The Bay...wasn't quite sure what to expect from this...young inexperienced news reporter is in Chesapeake Bay to film July 4th festivities...meanwhile, local Mayor has refused to create a fuss over concerns that the local water has become contaminated. The contaminations spreads, and us humans become a breeding ground for some nasties. Wonderful to see Levinson's name again...and there is a maturity to the filmmaking (not to mention permitting the audience to be mature too) - and steady, but not slow, pace that belies the somewhat cheesy and sometimes unoriginal stuff on display. This is not a set of vignettes with a half-assed conclusion - there is a real feeling of dread, of watching something desperate unfolding, and it's a real pleasure to watch.

 
 Posted:   Feb 16, 2013 - 8:27 PM   
 By:   Buscemi   (Member)

I remember reading about The Bay but Lionsgate basically left it for dead (despite having an Oscar winning director at the helm) to promote the final Twilight movie.

Of course, this is also the same studio that paid $6 million for You're Next and shelved it for two years due to a single bad test screening (despite the fact that it was adored at Toronto).

 
 Posted:   Feb 16, 2013 - 9:19 PM   
 By:   Mr Greg   (Member)

Sucks...

 
 
 Posted:   Feb 17, 2013 - 11:49 AM   
 By:   LRobHubbard   (Member)

The Bay...wasn't quite sure what to expect from this...young inexperienced news reporter is in Chesapeake Bay to film July 4th festivities...meanwhile, local Mayor has refused to create a fuss over concerns that the local water has become contaminated. The contaminations spreads, and us humans become a breeding ground for some nasties. Wonderful to see Levinson's name again...and there is a maturity to the filmmaking (not to mention permitting the audience to be mature too) - and steady, but not slow, pace that belies the somewhat cheesy and sometimes unoriginal stuff on display. This is not a set of vignettes with a half-assed conclusion - there is a real feeling of dread, of watching something desperate unfolding, and it's a real pleasure to watch.

Ditto about THE BAY - too bad it comes right after a spate of shitty found-footage horror films.

V/H/S was perhaps the worst piece of shit to be marketed as a horror film - not looking forward to S VHS for more morons (and made by the same people who did YOU'RE NEXT, which I suspect is similarly overhyped.)

 
 Posted:   Feb 17, 2013 - 4:18 PM   
 By:   Buscemi   (Member)

No horror film could ever take the title of "most overhyped" from Automation Transfusion. Horror websites loved the film but when it came out, it proved to be a pointless excuse to be as gory as possible that no audience liked. The film also single-handedly made most viewers stop trusting horror websites on recommendations.

 
 Posted:   Feb 17, 2013 - 5:15 PM   
 By:   mastadge   (Member)

No horror film could ever take the title of "most overhyped" from Automation Transfusion. Horror websites loved the film but when it came out, it proved to be a pointless excuse to be as gory as possible that no audience liked. The film also single-handedly made most viewers stop trusting horror websites on recommendations.
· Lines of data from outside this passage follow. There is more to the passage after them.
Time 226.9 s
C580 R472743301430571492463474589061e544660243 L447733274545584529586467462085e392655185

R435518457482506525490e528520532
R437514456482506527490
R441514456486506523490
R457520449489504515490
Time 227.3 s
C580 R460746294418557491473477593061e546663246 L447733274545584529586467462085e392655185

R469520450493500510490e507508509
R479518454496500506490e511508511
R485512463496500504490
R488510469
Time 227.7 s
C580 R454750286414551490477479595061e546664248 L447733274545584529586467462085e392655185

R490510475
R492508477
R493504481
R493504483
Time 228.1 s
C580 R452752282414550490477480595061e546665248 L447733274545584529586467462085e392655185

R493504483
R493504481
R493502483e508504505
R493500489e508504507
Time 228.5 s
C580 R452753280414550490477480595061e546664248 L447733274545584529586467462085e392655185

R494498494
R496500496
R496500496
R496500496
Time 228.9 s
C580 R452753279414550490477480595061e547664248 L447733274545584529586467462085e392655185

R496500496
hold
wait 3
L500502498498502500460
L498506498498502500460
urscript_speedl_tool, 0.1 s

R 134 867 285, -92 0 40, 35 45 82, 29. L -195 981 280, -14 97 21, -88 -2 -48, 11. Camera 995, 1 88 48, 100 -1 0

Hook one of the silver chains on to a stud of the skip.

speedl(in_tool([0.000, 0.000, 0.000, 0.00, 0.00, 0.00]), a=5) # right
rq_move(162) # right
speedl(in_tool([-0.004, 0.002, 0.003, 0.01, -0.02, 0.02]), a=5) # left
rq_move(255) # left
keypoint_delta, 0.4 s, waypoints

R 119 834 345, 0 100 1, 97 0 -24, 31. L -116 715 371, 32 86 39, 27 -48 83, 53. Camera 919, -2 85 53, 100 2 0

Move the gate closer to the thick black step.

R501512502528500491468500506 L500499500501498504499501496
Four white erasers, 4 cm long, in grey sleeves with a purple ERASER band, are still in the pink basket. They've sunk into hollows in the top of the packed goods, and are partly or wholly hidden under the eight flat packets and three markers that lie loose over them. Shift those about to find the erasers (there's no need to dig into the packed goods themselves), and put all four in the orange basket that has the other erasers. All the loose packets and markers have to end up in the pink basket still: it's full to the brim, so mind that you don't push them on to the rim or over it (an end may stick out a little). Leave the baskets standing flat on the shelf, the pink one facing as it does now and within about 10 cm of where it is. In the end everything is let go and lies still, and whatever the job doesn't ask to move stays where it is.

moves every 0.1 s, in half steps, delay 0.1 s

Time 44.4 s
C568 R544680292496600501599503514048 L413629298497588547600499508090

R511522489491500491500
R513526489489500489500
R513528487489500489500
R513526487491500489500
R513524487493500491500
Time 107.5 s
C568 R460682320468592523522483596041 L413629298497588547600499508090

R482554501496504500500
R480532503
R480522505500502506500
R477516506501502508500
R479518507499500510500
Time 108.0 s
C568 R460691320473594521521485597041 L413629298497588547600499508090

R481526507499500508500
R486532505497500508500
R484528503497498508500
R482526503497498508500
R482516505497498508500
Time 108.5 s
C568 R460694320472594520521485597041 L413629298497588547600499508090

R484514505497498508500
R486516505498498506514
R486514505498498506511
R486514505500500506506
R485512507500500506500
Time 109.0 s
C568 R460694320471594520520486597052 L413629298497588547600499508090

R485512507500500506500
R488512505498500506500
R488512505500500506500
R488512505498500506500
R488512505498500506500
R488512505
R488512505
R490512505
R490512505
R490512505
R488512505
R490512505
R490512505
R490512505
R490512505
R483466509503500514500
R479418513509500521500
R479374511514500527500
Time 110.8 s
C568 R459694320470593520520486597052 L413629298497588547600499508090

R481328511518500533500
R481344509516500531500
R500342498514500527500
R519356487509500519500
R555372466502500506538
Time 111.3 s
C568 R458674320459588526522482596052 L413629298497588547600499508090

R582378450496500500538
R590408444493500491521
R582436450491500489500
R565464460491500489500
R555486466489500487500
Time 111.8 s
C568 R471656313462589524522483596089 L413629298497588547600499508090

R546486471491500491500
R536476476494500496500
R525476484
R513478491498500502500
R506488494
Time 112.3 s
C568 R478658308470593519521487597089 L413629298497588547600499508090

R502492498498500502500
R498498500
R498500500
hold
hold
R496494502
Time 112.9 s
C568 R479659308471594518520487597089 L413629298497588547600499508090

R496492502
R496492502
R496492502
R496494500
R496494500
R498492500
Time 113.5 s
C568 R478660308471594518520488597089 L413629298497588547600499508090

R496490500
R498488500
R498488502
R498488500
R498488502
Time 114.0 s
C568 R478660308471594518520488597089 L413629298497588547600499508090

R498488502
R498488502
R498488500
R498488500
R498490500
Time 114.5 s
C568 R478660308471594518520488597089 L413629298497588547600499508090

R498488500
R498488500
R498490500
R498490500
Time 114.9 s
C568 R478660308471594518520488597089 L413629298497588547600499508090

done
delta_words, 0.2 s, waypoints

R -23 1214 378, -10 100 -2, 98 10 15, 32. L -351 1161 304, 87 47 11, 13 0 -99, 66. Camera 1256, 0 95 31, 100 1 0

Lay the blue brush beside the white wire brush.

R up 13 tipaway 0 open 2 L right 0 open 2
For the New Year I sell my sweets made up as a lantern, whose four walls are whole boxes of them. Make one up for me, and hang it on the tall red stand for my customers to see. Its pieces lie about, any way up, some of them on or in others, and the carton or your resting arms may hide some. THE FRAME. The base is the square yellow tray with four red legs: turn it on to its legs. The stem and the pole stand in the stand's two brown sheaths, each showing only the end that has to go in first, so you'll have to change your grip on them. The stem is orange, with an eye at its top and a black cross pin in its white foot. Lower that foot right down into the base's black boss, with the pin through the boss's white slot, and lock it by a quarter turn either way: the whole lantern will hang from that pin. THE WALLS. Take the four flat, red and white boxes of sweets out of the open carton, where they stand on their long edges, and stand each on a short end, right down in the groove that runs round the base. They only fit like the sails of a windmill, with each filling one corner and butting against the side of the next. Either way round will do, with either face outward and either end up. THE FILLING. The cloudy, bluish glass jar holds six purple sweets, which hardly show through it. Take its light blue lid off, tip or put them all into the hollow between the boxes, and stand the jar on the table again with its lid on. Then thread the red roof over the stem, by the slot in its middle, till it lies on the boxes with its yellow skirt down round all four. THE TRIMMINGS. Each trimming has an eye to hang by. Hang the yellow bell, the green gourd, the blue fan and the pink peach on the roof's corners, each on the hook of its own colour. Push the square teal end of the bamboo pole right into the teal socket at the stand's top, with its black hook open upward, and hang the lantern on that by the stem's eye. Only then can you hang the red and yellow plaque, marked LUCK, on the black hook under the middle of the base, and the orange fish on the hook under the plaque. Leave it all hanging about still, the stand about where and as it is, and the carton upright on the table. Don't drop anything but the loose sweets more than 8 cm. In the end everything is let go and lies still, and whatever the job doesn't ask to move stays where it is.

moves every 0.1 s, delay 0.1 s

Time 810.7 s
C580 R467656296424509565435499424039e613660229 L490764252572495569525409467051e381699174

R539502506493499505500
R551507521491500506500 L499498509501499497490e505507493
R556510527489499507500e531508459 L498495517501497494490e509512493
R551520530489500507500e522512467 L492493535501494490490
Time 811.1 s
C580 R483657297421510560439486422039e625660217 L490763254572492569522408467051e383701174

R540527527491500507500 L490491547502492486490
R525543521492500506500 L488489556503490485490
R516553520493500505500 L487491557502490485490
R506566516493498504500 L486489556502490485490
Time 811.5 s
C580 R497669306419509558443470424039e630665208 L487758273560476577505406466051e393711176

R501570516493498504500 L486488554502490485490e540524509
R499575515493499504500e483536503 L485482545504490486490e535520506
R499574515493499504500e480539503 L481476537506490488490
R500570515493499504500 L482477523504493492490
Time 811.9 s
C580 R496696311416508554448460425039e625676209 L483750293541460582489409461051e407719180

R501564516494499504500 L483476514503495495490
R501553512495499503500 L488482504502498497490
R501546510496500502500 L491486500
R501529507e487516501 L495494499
Who are these "most viewers"? I try to keep up with new horror movies and I've never even heard of Automation Transfusion!

 
 Posted:   Feb 17, 2013 - 5:25 PM   
 By:   Buscemi   (Member)

Horror fans who rented the film. When the film first played at festivals, horror websites hyped it as the future of horror and Dimension picked it up to introduce the Dimension Extreme line. So when it came to DVD, people were expecting a good movie due to all of the critical blurbs on the box. But instead, they saw a cheap, amateurish imitation of better horror films.

You could be forgiven if you haven't heard of it since it never played theatres (Dimension did the same thing to the much better received Inside and Martyrs) but the fact that the film's critical praise was a major black mark on horror sites cannot be denied.

 
 Posted:   Feb 17, 2013 - 5:31 PM   
 By:   Mr Greg   (Member)

New one on me, too...another one to line up!!